“Kita sendiri maklum, persaingan di kalangan provider kadang sarat dengan klaim-klain superlatif tentang harga termurah, terluas, terkuat jaringanya, dan sebagainya. Padahal, dalam EPI juga telah diatur bahwa perbandingan diperbolehkan sepanjang didukung dengan data serta dilakukan dengan metodologi, sumber, dan penelitian yang diungkap dengan jelas. Dengan demikian, konsumen bisa memilih dengan informasi yang akurat,” ujarnya.
Bahkan, khusus harga, urai Bambang, EPI juga mengatur dalam artikel 1.20, dimana perbandingan harga hanya dapat dilakukan terhadap efesiensi dan kemanfaatan penggunaan produk dan harus disertai dengan penjelasan atau penalaran yang memadai. “Meskipun seringkali pihak pegiklan memanfaatkan tanda asterik dalam klaimnya, namun tanda *) tidak boleh digunakan untuk menyembunyikan, menyesatkan, atau membingungkan khalayak, seperti yang tercantum dalam artikel EPI 1.3,” tandasnya.

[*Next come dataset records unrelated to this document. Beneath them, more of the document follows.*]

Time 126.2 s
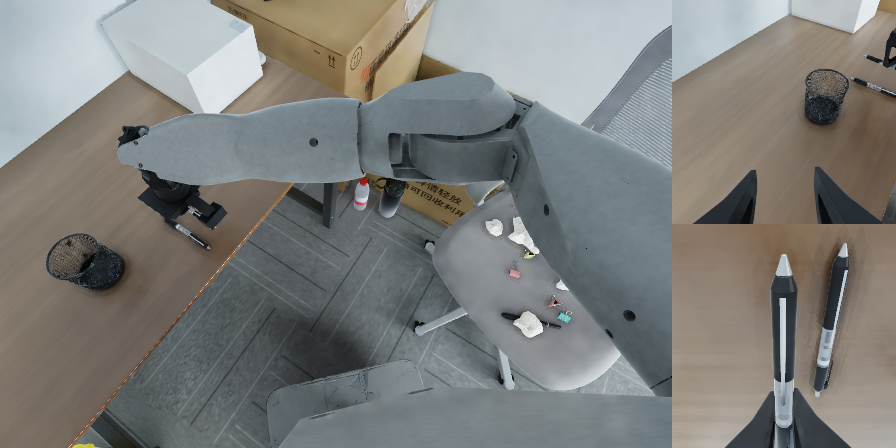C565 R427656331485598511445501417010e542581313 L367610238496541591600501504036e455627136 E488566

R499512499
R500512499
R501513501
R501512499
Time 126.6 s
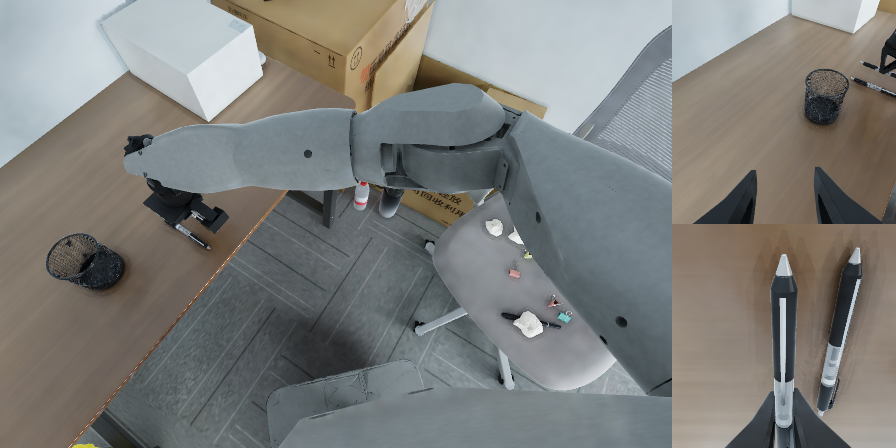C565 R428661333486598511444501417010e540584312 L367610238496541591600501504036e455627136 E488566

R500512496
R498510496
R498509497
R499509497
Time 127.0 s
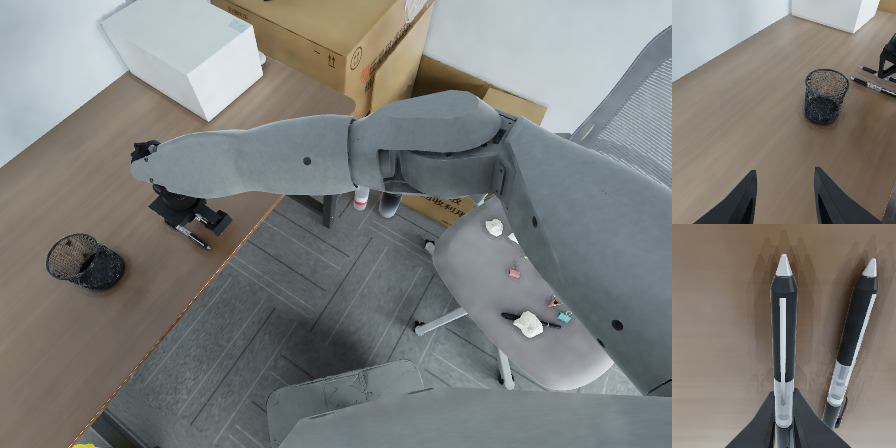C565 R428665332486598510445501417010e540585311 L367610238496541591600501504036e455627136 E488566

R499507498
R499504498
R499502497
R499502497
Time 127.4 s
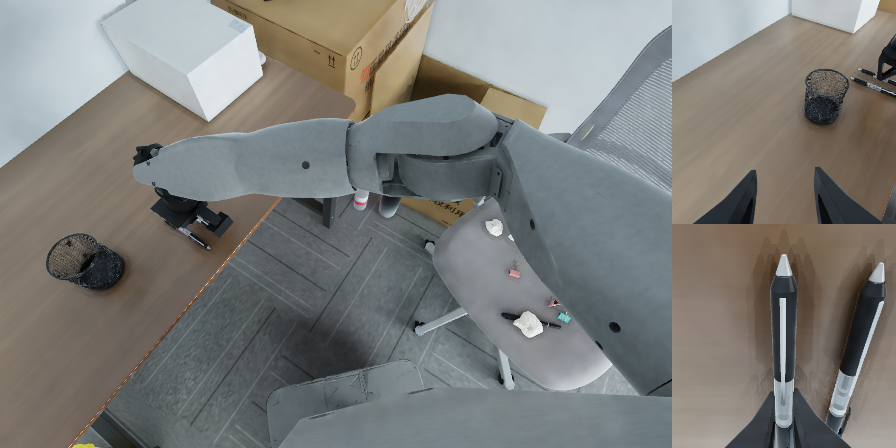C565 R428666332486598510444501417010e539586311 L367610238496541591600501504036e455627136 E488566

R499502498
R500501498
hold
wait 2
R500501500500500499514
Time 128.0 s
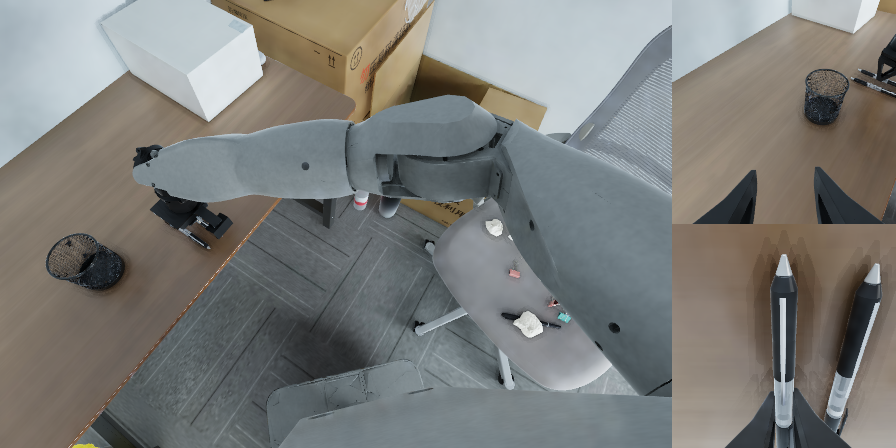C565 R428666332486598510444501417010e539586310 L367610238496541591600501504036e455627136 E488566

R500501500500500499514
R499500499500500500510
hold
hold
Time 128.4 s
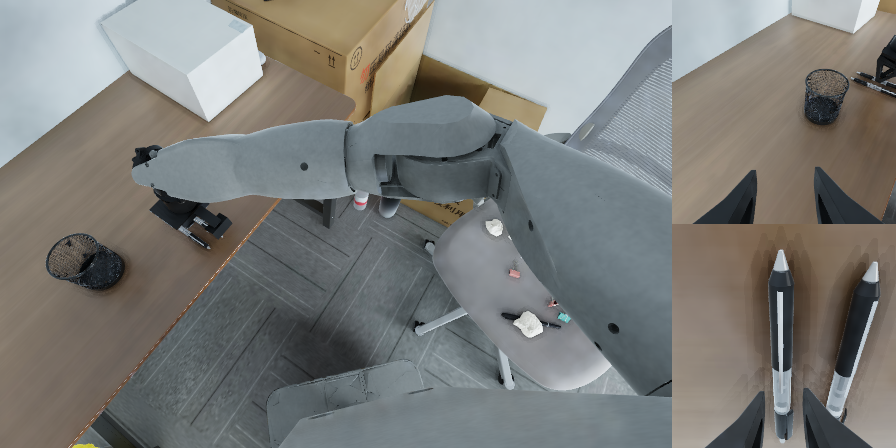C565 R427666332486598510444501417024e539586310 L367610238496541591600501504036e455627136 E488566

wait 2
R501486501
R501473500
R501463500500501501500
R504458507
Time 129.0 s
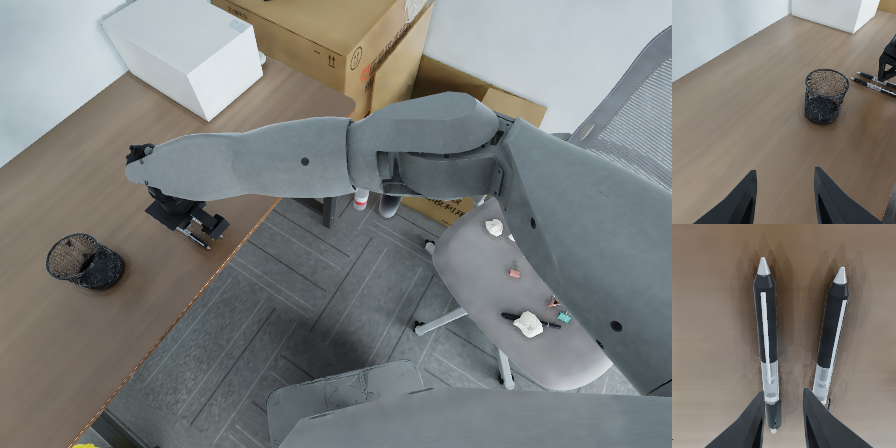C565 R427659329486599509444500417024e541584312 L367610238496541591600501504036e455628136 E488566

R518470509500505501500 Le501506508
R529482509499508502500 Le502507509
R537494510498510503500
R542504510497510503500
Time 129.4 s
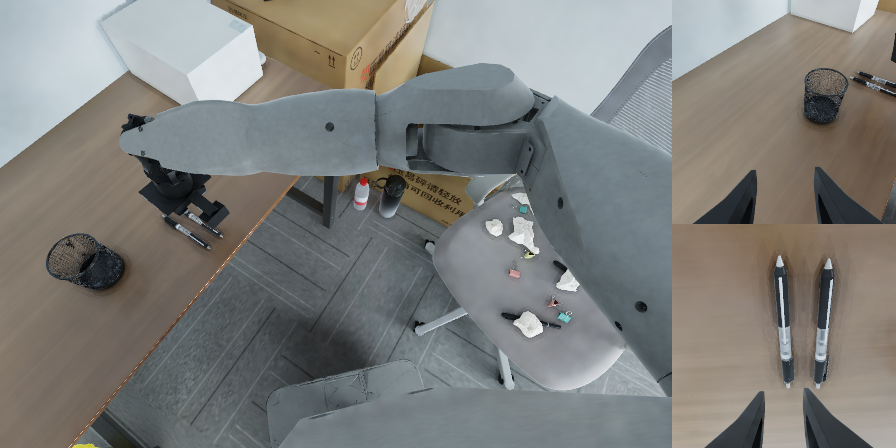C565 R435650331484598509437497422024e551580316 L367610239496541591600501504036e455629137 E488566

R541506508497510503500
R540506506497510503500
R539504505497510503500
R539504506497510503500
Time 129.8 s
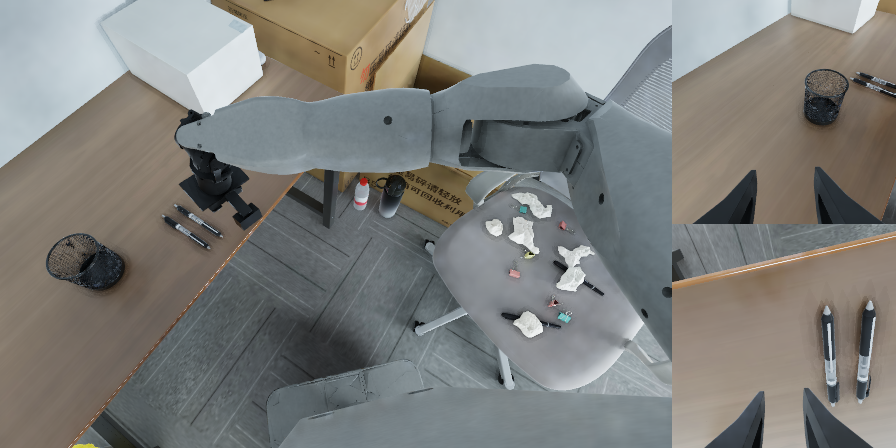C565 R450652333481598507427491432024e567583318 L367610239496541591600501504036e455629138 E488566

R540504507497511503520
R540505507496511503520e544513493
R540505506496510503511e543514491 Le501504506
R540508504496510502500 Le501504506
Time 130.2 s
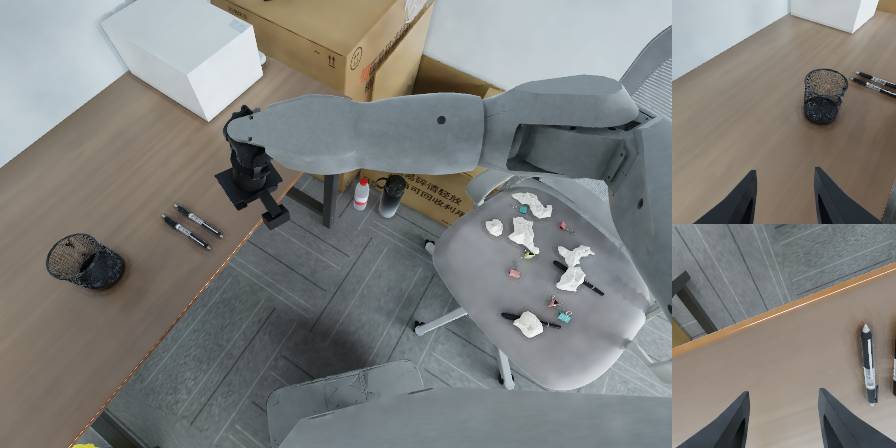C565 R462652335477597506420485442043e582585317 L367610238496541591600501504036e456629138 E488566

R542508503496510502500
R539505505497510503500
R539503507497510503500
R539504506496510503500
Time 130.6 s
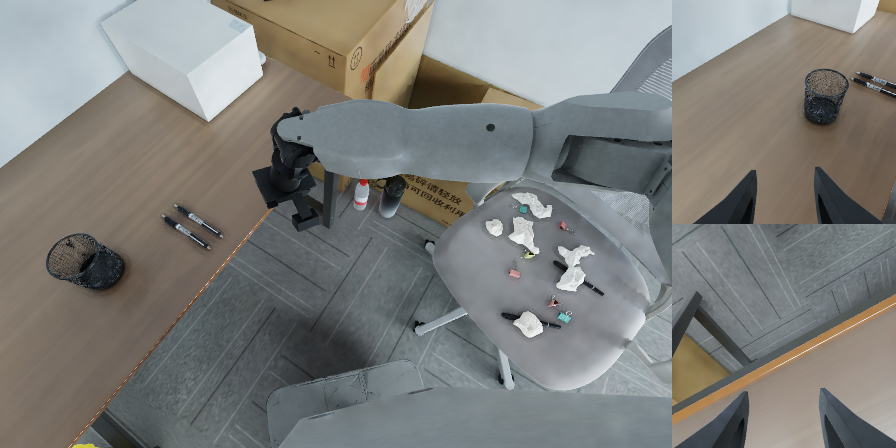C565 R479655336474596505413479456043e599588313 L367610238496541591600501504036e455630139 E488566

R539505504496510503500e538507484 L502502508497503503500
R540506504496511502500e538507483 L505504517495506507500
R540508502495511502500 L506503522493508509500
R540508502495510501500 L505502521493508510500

Dengan adanya klaim termurah plus tanda asterik oleh hampir semua provider, menurut Bambang, maka konsumen justru menjadi bingung mana yang sebenarnya benar-benar paling murah. Bila praktik semacam ini kemudian meluas ke segala jenis periklanan, maka kredibilitas iklan akhirnya akan menurun dan khalayak sulit mempercayai klaim-klaim iklan lagi.
“Semoga kasus seperti ini menjadi pelajaran bagi kita semua untuk menghindari praktik-praktik persaingan yang tidak sehat, baik melalui iklan-iklan di media massa maupun iklan melalui social media dan kegiatan-kegiatan di toko, special event, pasar, dan sebagainya,” harap Bambang.
Badan Musyawarah Etika - Dewan Periklanan Indonesia, diungkapkan Bambang, saat ini sedang melakukan pembenahan dan konsolidasi untuk melakukan edukasi kepada para stakeholder untuk melakukan kegiatan iklan yang selalu menjunjung tinggi tiga asas periklanan. Pertama, asas jujur, benar, dan bertanggung jawab. Kedua, bersaing secara sehat. Ketiga, melindungi dan menghargai pemangku kepentingan; tidak merendahkan agama, budaya, negara dan golongan; serta tidak bertentangan dengan hukum
Dewan Periklanan Indonesia, diyakini Bambang, sangat terbuka untuk melakukan sosialisasi EPI kepada asosiasi-asosiasi industri atau produsen agar para anggotanya memahami adanya Etika Periklanan. “Bila semua pelaku industri periklanan menerapkan kode etik periklanan ini, maka pemeritah tak akan merasa perlu banyak mengeluarkan aturan-aturan bagi industri, karena telah dianggap bisa mengatur dirinya sendiri,” tutup Bambang.